1024	   If anyone sends even one flow at higher rate, they will immediately
1025	   have to pay proportionately more usage charges.  Because there is no
1026	   knowledge of reservations within the Diffserv region, no interior
1027	   router can police whether the rate of each flow is greater than each
1028	   reservation.  So the system doesn't truly emulate rate-policing of
1029	   each flow.  But there is no incentive to pack a higher rate into a
1030	   reservation, because the charges are directly proportional to rate,
1031	   irrespective of the reservation.

1033	   However, if virtual queues start to fill on any path, even though
1034	   real queues will still be able to provide low latency service, pre-
1035	   congestion marking will rise fairly quickly.  It may eventually reach
1036	   the threshold where the ingress gateway would deny admission to new
1037	   flows.  If the ingress gateway cheats and continues to admit new
1038	   flows, the affected virtual queues will rapidly fill, even though the
1039	   real queues will still be little worse than they were when admission
1040	   control should have been invoked.  The ingress gateway will have to
1041	   pay the penalty for such an extremely high pre-congestion level, so
1042	   the pressure to invoke admission control should become unbearable.
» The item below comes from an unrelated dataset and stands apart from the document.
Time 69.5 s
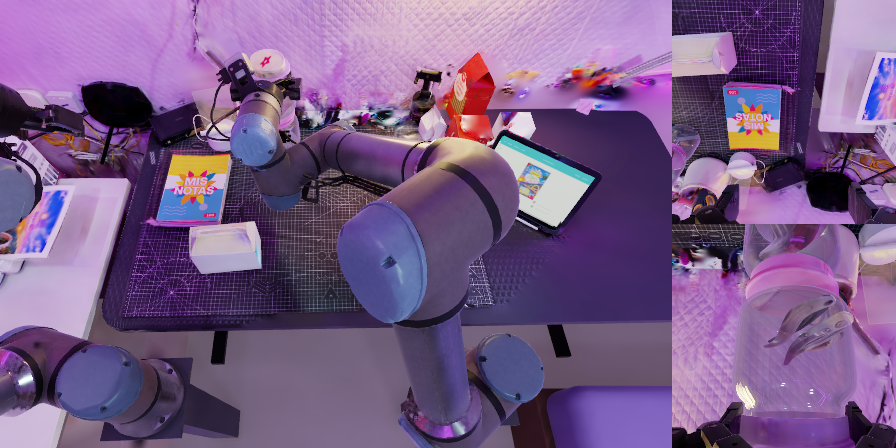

1044	   The above mechanisms protect against rational operators.  In
1045	   Section 5.6 we discuss how networks can protect themselves from
1046	   accidental or deliberate misconfiguration in neighbouring networks.
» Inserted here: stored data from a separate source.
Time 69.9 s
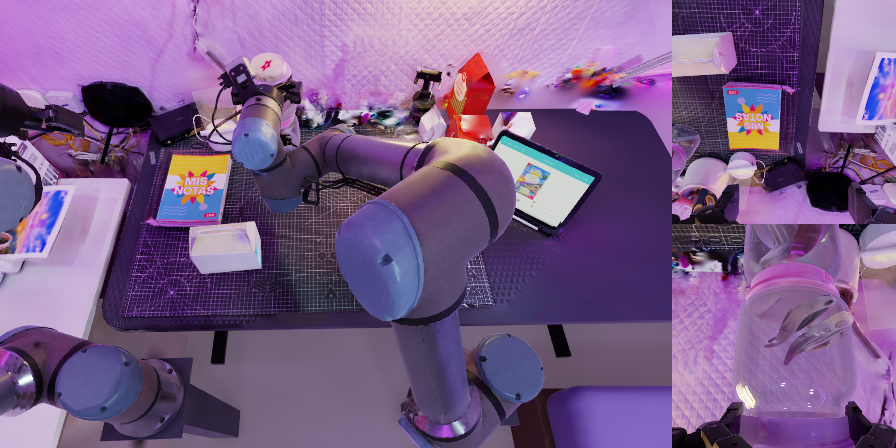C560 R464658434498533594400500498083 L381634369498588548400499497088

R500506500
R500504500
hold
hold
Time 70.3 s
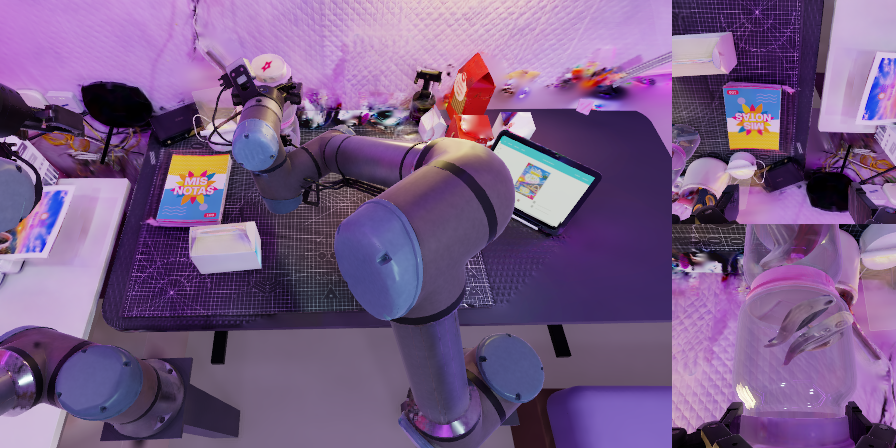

1048	5.4.  Policing Dishonest Marking

1050	   As CL traffic leaves the last network before the egress gateway
1051	   (domain C) the RE blanking fraction should match the congestion
1052	   marking fraction, when averaged over a sufficiently long duration
1053	   (perhaps ~10s to allow a few rounds of feedback through regular
1054	   signalling of new and refreshed reservations).

1056	   If domain C doesn't trust the networks around it to behave honestly,
1057	   it should install a monitor at its egress.  This monitor aims to
1058	   detect flows of CL packets that are persistently negative.  If flows
1059	   are positive, domain C need take no action---this simply means an
1060	   upstream network must be paying more penalties than it needs to.
1061	   Appendix A.3 gives a suggested algorithm for the monitor.
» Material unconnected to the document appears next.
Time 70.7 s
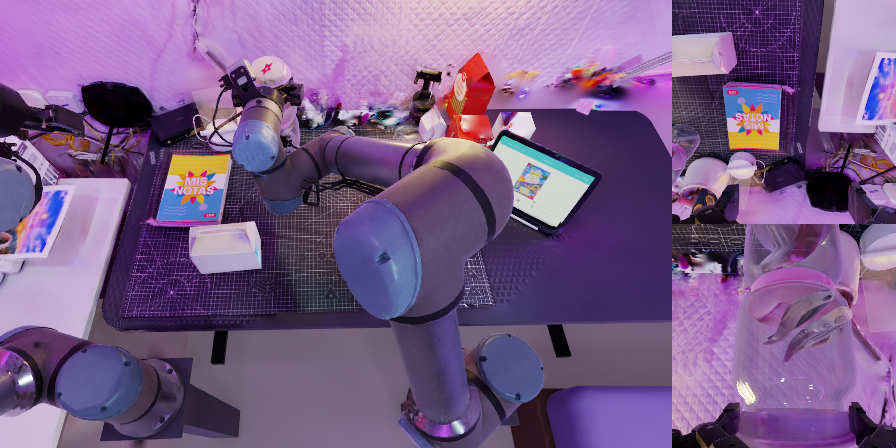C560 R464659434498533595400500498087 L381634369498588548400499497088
1063	   Note that the monitor operates on flows but we would like it not to
1064	   require per-flow state.  This is why we have been careful to ensure
1065	   that all flows MUST start with a packet marked with the NF codepoint.
1066	   If a flow does not start with the NF codepoint, a monitor is likely
1067	   to treat it unfavourably.  This incentivises setting of the NF
1068	   codepoint.

1070	   This also means that a monitor will be resistant to state exhaustion
1071	   attacks from other networks, as the monitor never creates state
1072	   unless an NF packet arrives.  And an NF packet counts positive, so it
1073	   will cost a lot for a network to send many of them.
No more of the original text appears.